Thanks for reading through it!
bearophile wrote:
Robert Fraser:
Attached, if you don't mind NO comments.
This is your code, I can see you have not used the union trick to reduce the
memory used by each node that I suggested you:
private static struct TreeNode
{
TreeNode* left;
TreeNode* right;
TreeNode* mid;
K split;
K[] key;
V value;
}
How does the union trick work exactly?
And it seems all nodes contain a value, not just the leaves.
I'm assuming that V.sizeof == (void*).sizeof. There's actually 12 bytes
that are unused on all but nodes containing values, since the key is
also cached in there. This could eliminated by keeping track of the
current stack in the opApply methods, but that slows down iteration.
Non-leaf nodes can also have values. For example, if you have "var" = 5
and "var2" = 10, "r" will have a value and a mid.
the compiler wasn't unrolling the tail call<
I think still DMD isn't able to unroll tail calls.
Regarding the memory.d, in my implementation I have used a:
T[(MAX_BLOCK_BYTES / T.sizeof)] items;
you have used:
private void[BLOCK_SIZE] data = void;
memset(blk.data.ptr, 0, BLOCK_SIZE);
Not setting that void array (of uint? ubyte?) to void the compiler sets it to
zero with a memset, so I don't understand what you have gained.

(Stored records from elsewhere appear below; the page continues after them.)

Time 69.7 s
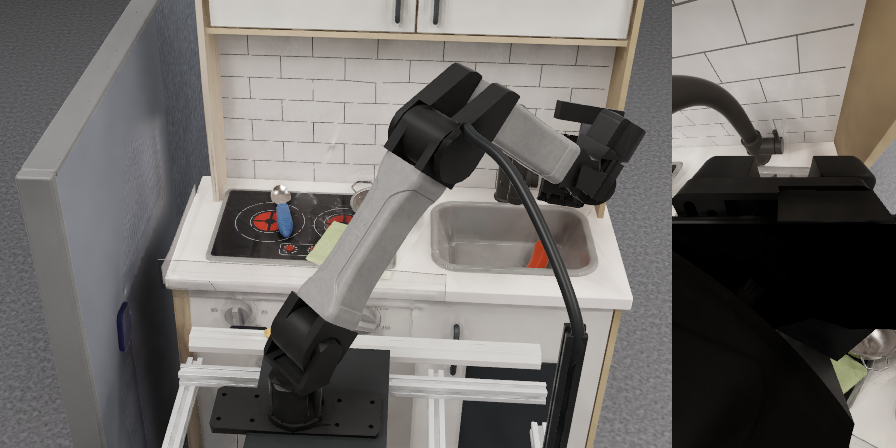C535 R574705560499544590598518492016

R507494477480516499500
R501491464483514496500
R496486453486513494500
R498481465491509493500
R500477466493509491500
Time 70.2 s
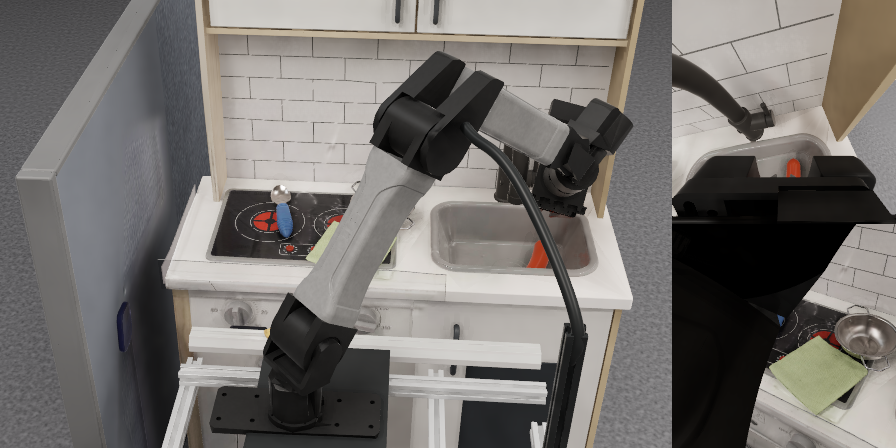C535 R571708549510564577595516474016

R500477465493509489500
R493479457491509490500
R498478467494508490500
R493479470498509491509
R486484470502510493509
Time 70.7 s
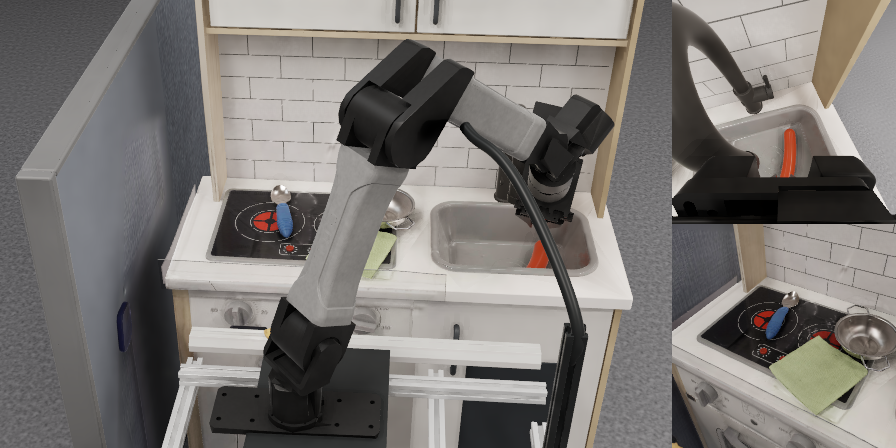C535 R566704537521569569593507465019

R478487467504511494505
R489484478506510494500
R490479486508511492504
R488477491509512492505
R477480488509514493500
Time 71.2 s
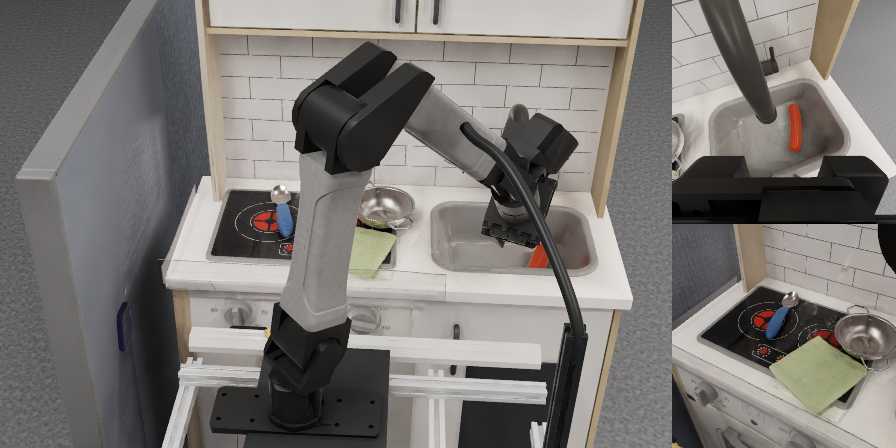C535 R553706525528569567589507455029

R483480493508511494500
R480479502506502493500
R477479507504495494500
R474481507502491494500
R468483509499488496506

void[SIZE]; fails with an obscure error message... you need to
initialize it to void.
And allocating an array of nodes offers a GC a chance to know what's inside the
block of memory, so it's more compatible with better future GCs (it may be
better even now).
It also allows for safer initializations of the struct fields, for example on
some CPUs null can be != 0
I agree, but I wanted a generic construct that could also be used for
allocating class instances.
Later I'll try to adapt your code to Phobos1.
Thanks!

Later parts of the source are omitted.